Purpose: : Recent advances in optical coherence tomography (OCT) have elucidated the clinical relevance in several novel findings in diabetic macular edema (DME), although integrated evaluation of these parameters remains to be performed. Self-organizing map (SOM) is an algorithm in which similar nodes are arranged near each other, resulting in the clustering without supervisors. In this study, we applied SOM for the morphological patterns of the macula in diabetic retinopathy (DR).

Methods: : Consecutive 178 eyes from 124 patients with DR on which the images of spectral domain (SD)-OCT (Spectralis OCT, Heidelberg Engineering) with enough quality were obtained were included. We evaluated several parameters; retinal thickness, status of external limiting membrane (ELM) at the fovea, height of foveal cystoid spaces, height of foveal serous retinal detachment (SRD), cystoid spaces in the parafovea, and logMAR. All cases with such multiple parameters were analyzed using batch-learning SOM algorithm, Viscovery SOMine trial version (Viscovery Software GmbH, Vienna, Austria), and arranged within 2-dimensional map.
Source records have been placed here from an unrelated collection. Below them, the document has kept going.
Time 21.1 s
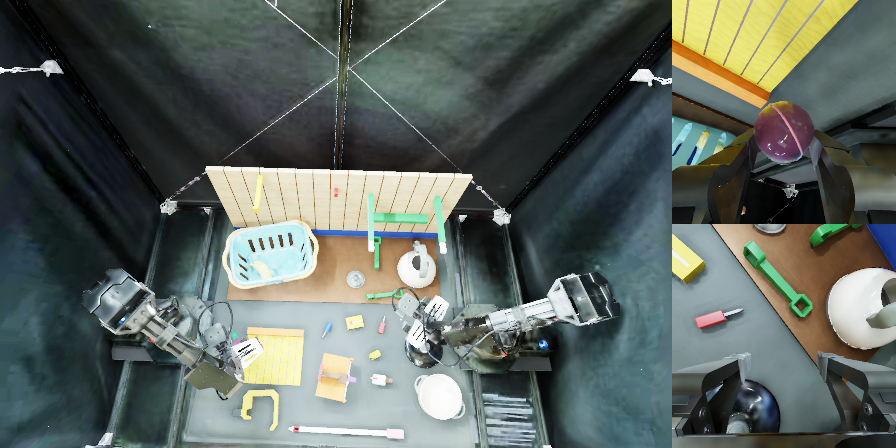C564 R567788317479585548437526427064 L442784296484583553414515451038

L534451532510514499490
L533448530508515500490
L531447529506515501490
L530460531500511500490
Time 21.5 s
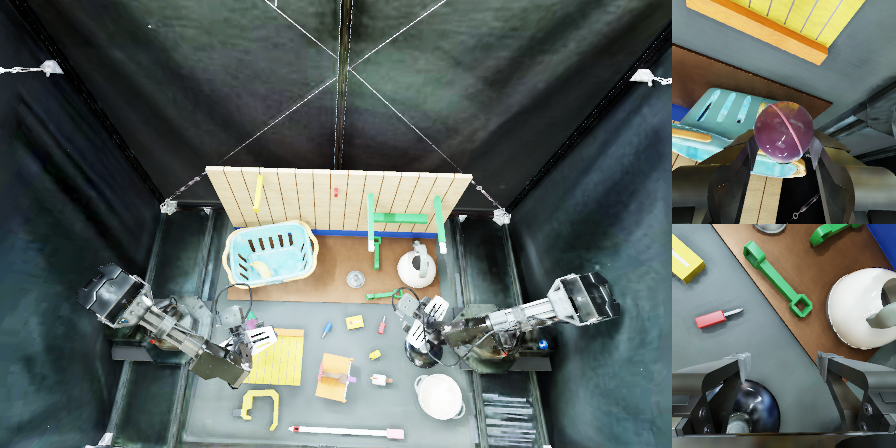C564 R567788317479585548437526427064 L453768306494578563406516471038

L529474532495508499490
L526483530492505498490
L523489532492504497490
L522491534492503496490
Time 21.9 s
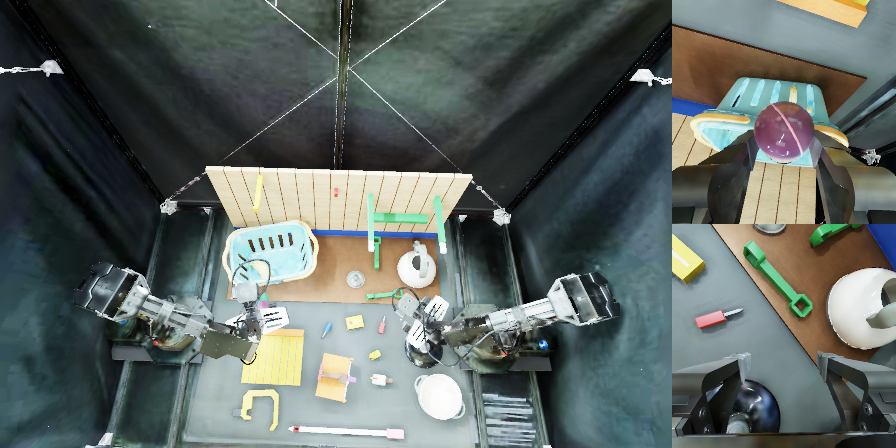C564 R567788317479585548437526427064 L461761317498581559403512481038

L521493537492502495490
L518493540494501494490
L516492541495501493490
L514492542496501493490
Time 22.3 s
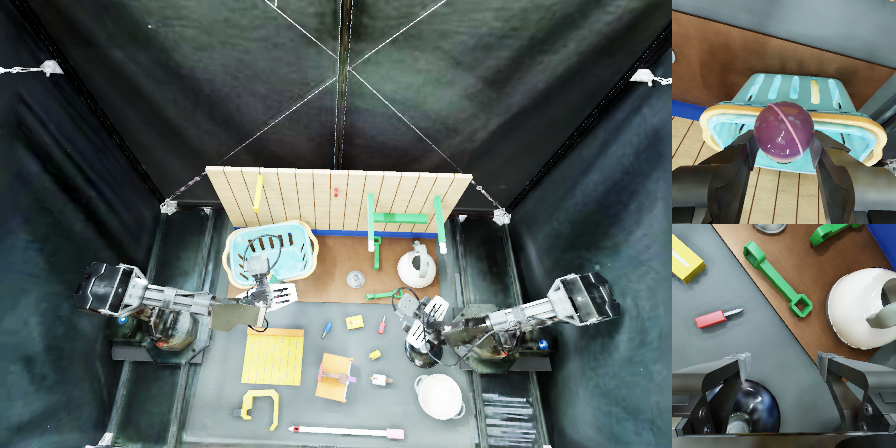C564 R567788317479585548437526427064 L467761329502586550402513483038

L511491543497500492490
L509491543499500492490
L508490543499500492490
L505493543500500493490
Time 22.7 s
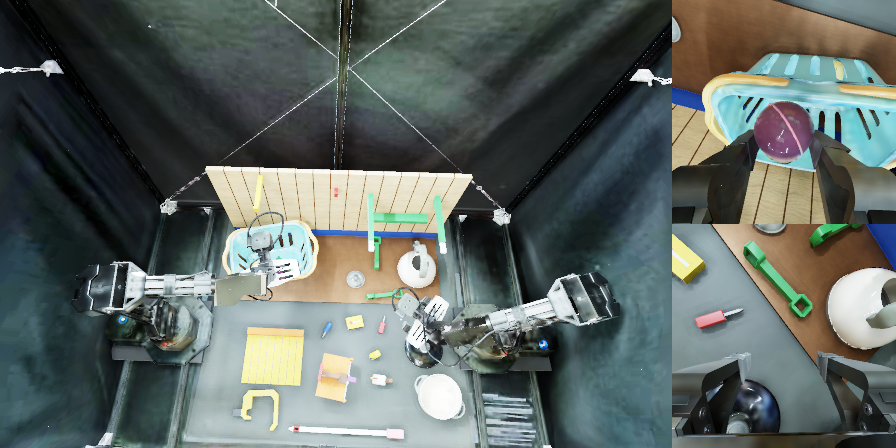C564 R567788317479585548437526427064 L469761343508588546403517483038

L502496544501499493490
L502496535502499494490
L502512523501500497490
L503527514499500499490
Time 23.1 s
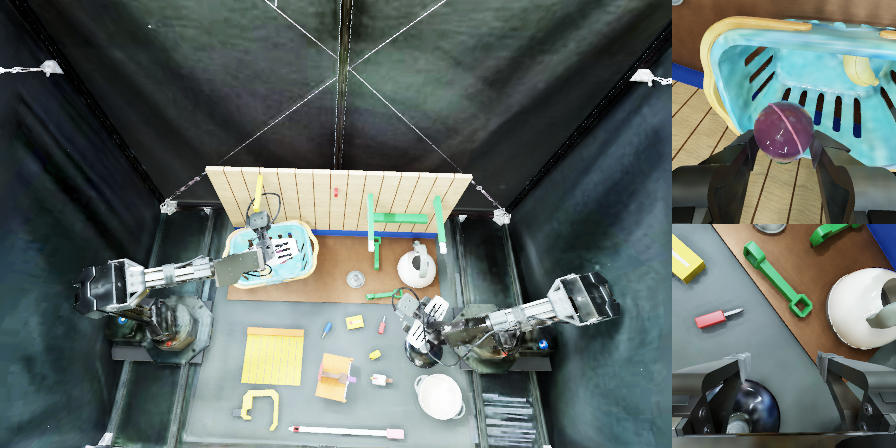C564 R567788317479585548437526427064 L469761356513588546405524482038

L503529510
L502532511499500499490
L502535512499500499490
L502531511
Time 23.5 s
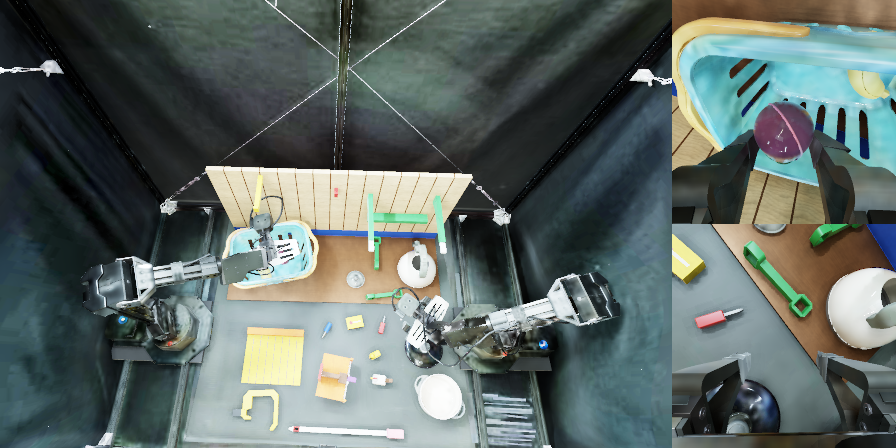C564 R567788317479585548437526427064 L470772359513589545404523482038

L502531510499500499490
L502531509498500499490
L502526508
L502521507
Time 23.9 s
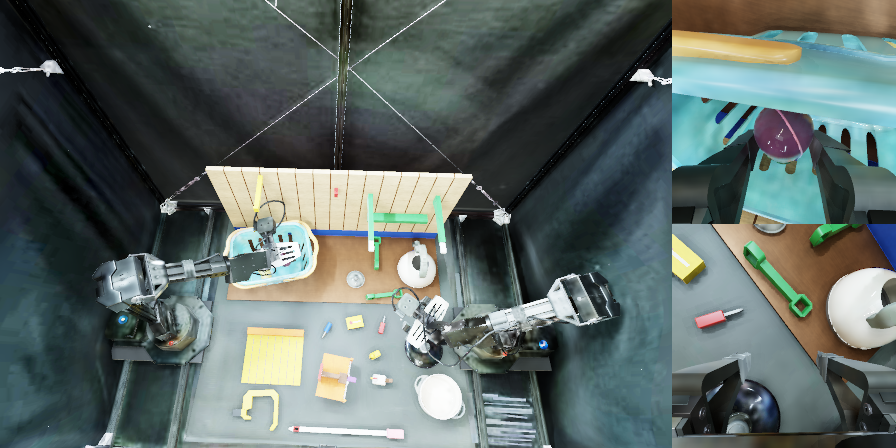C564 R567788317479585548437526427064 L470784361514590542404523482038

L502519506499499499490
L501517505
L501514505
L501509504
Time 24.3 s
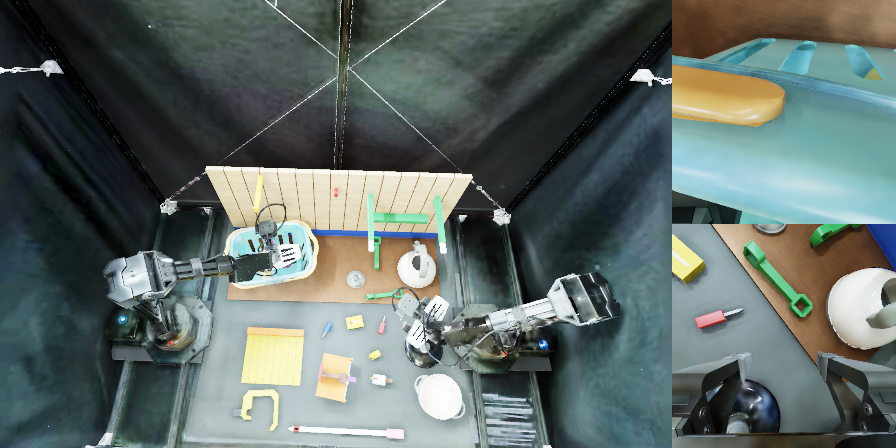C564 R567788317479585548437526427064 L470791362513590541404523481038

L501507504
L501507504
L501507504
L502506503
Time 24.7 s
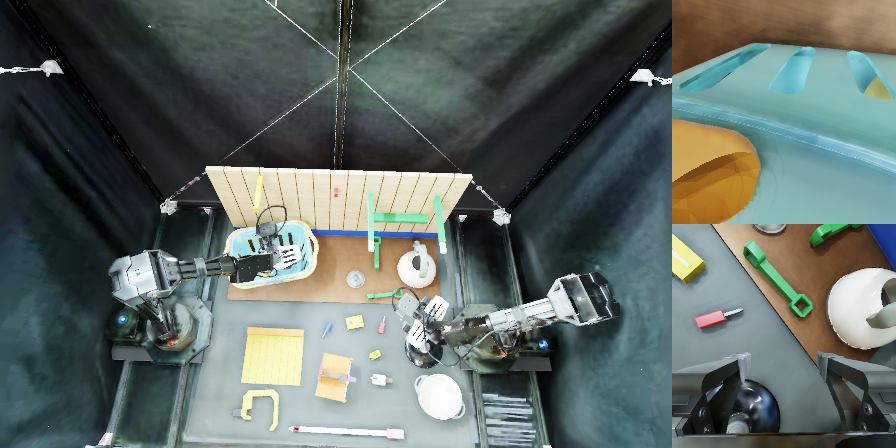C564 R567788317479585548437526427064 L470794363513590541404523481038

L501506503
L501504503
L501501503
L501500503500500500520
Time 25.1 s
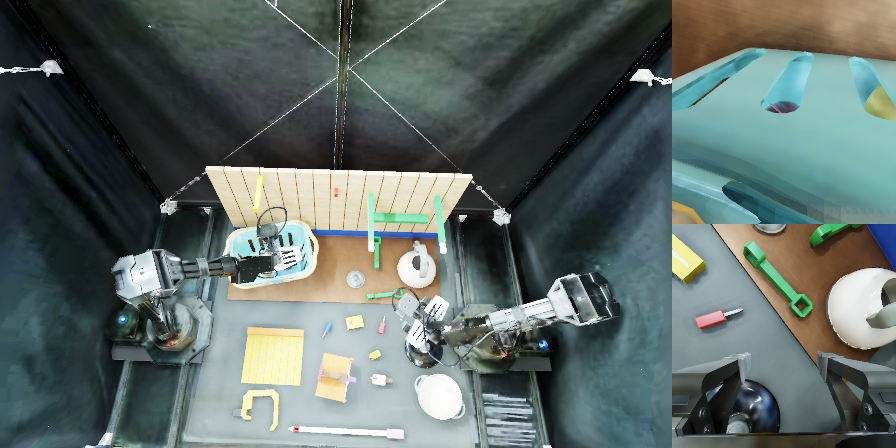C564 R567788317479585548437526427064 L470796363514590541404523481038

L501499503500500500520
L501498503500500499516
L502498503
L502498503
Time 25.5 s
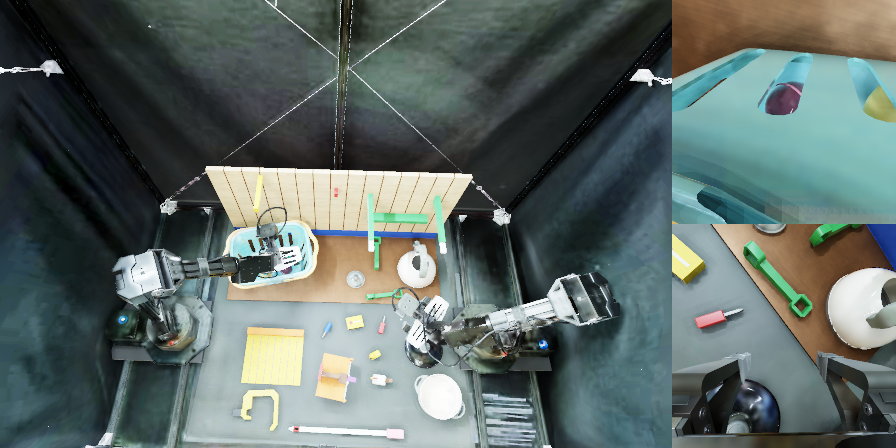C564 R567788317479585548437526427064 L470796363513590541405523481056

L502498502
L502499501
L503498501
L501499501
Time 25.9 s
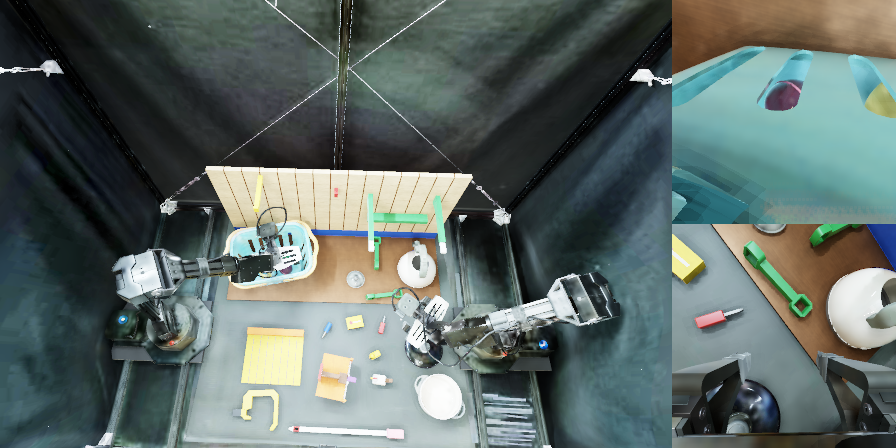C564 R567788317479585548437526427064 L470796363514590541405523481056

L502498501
Results: : SOM demonstrated several patterns of macular morphologies, and the eyes with foveal SRD rarely had foveal cystoid spaces, and vice versa. Especially, eyes with foveal cystoid spaces might have several populations; cases with very severe cystoid spaces at the fovea suffering very poor logMAR, cases with moderately poor logMAR presenting cystoid spaces in the parafovea, and cases with better logMAR in the presence of smaller foveal cystoid spaces, but not parafoveal cystoid spaces. We did not find the association between the height of SRD and logMAR. Additionally, disrupted ELM was associated with poor logMAR in eyes without foveal thickening.

Conclusions: : SOM automatically has provided the clustering of macular pathomorphologies in eyes with DR, suggesting the several patterns of pathogenesis in DME.